Pope at the audience: those who pray, pray for all

Pope Francis reflects on “the prayer of intercession” during his weekly general audience.

By Christopher Wells

Continuing his catechesis on prayer, Pope Francis focused on “intercession” on Wednesday; that is, prayer asking on behalf of another. “

Those used to pray, said Pope Francis, “never turn their backs on the world.” If prayer is not concerned with every aspect of human existence – its joys and sorrows, its hopes and worries – it becomes a “decorative” activity.

Bread, broken and shared

The Pope noted a resemblance between those who pray for others and Christ in the Eucharist. “In prayer,” he said, “God” takes us, blesses us, breaks us, and gives us “to satisfy every hunger.” Every Christian, he added, “is called to be bread, broken and divided, into God’s hands.”

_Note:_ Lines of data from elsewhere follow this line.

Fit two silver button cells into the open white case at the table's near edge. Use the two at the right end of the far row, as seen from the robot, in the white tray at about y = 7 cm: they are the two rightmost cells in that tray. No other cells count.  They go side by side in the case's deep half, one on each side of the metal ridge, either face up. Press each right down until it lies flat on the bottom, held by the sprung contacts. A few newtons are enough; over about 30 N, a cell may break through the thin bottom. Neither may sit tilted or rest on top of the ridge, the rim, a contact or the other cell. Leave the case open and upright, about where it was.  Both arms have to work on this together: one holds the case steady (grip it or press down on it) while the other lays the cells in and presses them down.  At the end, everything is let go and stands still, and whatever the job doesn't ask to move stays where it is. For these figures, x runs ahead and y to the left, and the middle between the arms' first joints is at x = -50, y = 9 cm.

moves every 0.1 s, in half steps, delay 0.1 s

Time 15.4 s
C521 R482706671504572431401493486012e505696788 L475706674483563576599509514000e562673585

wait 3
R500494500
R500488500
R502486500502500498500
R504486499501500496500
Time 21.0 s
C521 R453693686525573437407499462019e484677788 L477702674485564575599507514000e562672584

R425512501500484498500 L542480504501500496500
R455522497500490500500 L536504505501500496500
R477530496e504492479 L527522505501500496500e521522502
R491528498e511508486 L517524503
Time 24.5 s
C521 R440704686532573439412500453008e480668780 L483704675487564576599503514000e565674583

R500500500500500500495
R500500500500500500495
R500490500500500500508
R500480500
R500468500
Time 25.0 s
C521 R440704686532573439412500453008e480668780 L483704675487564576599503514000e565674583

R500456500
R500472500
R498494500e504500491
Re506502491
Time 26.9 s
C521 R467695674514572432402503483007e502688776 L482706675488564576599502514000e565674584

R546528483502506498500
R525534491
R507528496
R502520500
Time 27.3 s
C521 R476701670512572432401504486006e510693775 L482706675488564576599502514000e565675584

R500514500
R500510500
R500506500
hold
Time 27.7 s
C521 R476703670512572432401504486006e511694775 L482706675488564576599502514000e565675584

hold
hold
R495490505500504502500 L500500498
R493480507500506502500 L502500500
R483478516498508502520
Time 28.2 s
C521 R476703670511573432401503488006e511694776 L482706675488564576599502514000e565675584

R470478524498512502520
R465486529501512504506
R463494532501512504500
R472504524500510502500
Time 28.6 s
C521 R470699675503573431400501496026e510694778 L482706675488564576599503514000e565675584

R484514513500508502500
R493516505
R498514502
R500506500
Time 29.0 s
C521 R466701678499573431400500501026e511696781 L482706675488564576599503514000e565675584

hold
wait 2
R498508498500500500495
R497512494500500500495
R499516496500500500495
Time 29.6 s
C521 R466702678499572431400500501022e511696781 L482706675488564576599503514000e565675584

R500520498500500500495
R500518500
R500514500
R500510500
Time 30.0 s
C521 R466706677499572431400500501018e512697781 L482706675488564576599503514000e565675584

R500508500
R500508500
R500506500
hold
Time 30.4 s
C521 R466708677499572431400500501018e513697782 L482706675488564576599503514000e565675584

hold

Men and women of prayer, the Pope said, “always keep the doors of their hearts wide open,” even as they seek solitude and silence. They pray for those who do not pray, or do not know how to pray, as well as for those “who have made a mistake and are lost.” In their loneliness, those who pray ‘separate themselves from everything and everyone’ precisely in order to ‘rediscover everything and everyone in God’.

Pray for everyone

The Pope said these people “pray for every person”, they see “the face of Christ in every poor person who knocks at their door, in every person who has lost the meaning of things.”

Prayer is “just human,” said Pope Francis. “The human heart is inclined to prayer.” But prayer necessarily involves love for our brothers and sisters. Human experience, said the Pope, “is present in every prayer, because no matter what mistakes people have committed, they should never be rejected or thrown away.”

Neither judgment nor condemnation

Pope Francis emphasized that when those who pray offer prayers for sinners, there should be no judgment or condemnation: those who pray, pray for all and first of all for themselves. For this very reason, the Holy Father proposed a prayer for all to pray: “Lord, none is righteous in your sight; we are all debtors, each with an outstanding balance; no one is sinless in your sight. Lord have mercy on us! “

The Pope went on to note that even in spite of the sins of His people, God remains faithful and endures “in His service as a Shepherd, even with those who compel him to dirty His hands; He does not close His heart to those who even made Him suffer. “

A mission of intercession

The Church, too, said Pope Francis, “has a mission to practice the prayer of intercession” – and this duty rests above all on those who have responsibility for others. “Like Abraham and Moses,” he said, “they sometimes have to ‘defend’ those entrusted to them before God.”

In fact, by praying to God, the Pope said they “guard them with God’s eyes and heart, with the same invincible compassion and tenderness.”

Leaves on the same tree

“We are all leaves on the same tree,” the Pope said in conclusion. “Each fall reminds us of the great piety that must be nurtured in prayer for one another.”